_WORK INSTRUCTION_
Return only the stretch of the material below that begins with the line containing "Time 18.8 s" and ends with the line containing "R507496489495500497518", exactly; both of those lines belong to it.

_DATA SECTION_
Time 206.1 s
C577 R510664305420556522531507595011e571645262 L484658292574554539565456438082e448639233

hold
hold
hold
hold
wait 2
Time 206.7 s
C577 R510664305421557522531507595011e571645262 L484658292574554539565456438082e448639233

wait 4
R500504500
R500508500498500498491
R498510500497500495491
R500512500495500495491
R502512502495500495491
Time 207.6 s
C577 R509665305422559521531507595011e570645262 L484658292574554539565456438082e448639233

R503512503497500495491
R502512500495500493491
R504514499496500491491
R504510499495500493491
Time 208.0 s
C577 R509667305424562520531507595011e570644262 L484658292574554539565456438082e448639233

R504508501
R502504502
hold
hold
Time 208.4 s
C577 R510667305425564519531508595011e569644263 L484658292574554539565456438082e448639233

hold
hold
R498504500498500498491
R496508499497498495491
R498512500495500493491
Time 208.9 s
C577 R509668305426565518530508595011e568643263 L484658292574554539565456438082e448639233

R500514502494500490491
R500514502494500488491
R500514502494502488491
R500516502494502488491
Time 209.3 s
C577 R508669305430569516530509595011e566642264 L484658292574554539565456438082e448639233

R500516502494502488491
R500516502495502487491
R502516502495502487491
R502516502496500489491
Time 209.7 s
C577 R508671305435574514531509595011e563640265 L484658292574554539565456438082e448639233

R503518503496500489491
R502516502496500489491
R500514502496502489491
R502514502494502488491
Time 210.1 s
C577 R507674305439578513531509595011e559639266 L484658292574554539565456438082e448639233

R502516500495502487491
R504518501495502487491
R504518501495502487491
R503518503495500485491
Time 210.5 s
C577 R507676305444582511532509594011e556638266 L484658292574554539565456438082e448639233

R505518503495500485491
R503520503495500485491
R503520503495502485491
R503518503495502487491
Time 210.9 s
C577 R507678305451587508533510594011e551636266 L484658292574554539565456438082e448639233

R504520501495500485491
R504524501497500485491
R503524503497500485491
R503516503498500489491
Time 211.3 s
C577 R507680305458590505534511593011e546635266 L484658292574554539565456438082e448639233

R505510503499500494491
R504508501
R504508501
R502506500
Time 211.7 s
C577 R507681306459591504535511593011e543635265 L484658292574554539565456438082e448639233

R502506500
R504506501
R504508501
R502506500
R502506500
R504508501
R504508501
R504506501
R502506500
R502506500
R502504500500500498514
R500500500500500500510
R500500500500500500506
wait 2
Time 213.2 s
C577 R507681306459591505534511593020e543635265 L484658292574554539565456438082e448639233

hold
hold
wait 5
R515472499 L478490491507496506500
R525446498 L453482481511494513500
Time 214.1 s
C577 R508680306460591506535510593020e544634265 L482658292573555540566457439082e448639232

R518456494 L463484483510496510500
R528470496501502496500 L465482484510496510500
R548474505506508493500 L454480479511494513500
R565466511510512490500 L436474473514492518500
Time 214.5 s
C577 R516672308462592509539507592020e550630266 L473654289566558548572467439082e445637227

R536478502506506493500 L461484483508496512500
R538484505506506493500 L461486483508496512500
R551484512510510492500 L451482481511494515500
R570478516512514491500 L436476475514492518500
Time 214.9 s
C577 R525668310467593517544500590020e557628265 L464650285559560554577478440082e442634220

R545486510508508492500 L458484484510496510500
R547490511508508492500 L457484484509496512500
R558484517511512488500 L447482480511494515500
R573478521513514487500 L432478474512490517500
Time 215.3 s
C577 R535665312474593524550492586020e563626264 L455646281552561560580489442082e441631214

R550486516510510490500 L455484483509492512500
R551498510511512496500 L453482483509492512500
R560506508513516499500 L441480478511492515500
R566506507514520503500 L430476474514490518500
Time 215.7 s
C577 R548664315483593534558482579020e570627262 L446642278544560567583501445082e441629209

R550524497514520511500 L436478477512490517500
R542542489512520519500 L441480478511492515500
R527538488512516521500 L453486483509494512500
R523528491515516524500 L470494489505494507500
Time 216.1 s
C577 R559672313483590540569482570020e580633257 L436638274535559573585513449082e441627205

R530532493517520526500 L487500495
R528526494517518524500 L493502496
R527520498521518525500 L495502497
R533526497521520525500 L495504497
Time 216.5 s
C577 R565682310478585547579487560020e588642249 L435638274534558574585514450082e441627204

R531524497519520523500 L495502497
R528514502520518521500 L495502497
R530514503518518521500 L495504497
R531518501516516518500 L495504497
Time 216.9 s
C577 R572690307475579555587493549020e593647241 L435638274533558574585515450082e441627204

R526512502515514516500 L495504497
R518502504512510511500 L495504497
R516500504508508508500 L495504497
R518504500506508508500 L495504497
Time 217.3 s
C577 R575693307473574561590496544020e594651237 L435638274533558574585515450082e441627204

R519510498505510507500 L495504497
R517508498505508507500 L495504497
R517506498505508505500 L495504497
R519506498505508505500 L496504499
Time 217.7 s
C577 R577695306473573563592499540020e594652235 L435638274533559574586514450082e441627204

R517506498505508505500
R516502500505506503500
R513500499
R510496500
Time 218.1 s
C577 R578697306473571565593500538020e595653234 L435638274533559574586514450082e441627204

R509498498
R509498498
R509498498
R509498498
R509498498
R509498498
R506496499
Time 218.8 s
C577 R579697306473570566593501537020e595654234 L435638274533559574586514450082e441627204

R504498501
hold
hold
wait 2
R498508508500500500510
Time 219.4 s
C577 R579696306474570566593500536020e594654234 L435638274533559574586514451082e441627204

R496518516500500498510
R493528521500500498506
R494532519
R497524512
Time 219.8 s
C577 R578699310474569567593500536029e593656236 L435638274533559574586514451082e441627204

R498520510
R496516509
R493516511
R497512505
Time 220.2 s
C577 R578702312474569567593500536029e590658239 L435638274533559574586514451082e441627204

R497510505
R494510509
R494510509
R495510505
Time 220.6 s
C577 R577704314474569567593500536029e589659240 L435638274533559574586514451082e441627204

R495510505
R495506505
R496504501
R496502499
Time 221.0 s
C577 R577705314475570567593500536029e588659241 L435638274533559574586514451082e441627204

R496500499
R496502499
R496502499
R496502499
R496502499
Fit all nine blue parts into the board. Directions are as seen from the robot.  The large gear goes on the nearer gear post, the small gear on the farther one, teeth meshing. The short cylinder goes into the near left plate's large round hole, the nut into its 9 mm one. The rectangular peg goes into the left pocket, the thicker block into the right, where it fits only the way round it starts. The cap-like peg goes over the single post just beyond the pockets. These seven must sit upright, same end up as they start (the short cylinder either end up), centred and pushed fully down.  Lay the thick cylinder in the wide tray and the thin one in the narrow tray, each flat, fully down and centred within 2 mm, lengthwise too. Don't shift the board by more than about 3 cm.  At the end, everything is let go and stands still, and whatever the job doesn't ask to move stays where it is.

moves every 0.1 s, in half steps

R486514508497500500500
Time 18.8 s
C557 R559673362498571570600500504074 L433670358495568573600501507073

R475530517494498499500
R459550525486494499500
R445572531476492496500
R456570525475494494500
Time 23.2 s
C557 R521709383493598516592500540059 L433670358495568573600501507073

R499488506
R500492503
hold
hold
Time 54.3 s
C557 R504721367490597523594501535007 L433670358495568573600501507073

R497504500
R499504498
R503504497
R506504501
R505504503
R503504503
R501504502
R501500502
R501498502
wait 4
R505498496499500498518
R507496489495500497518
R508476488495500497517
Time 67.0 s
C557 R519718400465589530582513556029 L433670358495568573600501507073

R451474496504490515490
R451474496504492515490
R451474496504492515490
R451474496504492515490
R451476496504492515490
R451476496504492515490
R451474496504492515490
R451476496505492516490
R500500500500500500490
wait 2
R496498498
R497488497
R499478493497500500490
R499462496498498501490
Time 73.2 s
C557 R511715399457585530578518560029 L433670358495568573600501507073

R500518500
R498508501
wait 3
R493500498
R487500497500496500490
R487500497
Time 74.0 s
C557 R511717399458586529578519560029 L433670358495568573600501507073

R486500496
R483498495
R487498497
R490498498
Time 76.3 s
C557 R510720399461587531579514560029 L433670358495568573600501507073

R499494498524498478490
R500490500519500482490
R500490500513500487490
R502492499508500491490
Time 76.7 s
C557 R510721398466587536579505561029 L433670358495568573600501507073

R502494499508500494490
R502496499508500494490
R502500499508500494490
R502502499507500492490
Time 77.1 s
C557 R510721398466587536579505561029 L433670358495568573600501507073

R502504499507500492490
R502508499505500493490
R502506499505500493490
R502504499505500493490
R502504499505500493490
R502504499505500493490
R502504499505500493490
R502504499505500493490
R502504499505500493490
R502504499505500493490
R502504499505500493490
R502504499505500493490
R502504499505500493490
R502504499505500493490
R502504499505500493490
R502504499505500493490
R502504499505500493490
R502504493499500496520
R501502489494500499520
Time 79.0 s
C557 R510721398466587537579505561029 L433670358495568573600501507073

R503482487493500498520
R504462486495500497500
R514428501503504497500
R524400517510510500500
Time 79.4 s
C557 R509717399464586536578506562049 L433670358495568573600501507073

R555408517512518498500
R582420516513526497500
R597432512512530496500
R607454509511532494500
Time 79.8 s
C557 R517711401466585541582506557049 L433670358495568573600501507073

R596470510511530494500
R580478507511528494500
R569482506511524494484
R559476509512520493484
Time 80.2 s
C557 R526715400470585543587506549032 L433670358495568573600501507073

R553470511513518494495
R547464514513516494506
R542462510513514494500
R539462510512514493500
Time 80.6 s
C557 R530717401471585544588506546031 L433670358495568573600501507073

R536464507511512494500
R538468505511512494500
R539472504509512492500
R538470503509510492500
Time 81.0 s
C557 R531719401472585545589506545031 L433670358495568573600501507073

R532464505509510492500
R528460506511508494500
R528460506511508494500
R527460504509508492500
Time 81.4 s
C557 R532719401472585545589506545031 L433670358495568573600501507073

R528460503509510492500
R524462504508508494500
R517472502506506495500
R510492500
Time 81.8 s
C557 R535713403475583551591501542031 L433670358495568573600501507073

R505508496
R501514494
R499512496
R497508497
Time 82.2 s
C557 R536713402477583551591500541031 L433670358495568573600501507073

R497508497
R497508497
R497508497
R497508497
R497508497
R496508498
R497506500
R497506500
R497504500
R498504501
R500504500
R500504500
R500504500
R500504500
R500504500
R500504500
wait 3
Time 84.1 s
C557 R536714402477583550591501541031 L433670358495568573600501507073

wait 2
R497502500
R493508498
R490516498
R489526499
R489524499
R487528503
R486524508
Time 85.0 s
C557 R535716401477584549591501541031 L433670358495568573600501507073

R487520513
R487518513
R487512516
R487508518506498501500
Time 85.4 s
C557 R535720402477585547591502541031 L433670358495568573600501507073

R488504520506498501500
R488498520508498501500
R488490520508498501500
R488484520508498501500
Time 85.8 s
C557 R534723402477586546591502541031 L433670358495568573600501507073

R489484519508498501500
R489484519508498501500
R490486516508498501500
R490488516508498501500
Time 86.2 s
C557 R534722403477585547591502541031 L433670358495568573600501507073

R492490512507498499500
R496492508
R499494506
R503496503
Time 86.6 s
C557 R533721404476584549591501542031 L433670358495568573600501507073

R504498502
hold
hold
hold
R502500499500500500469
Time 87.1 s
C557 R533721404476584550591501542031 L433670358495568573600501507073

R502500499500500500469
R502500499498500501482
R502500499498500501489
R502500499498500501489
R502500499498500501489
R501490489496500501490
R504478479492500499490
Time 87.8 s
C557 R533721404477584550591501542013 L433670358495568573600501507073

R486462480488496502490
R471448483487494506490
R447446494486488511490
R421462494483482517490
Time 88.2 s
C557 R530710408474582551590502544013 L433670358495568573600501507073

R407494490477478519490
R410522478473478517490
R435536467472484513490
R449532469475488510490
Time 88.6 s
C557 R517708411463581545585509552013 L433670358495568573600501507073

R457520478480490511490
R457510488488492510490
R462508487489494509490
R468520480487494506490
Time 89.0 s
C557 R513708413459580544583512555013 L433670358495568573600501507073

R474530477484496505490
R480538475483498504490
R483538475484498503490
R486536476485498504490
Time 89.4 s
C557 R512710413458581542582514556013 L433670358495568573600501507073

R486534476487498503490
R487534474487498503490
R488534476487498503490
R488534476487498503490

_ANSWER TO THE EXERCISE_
Time 18.8 s
C557 R559673362498571570600500504074 L433670358495568573600501507073

R475530517494498499500
R459550525486494499500
R445572531476492496500
R456570525475494494500
Time 23.2 s
C557 R521709383493598516592500540059 L433670358495568573600501507073

R499488506
R500492503
hold
hold
Time 54.3 s
C557 R504721367490597523594501535007 L433670358495568573600501507073

R497504500
R499504498
R503504497
R506504501
R505504503
R503504503
R501504502
R501500502
R501498502
wait 4
R505498496499500498518
R507496489495500497518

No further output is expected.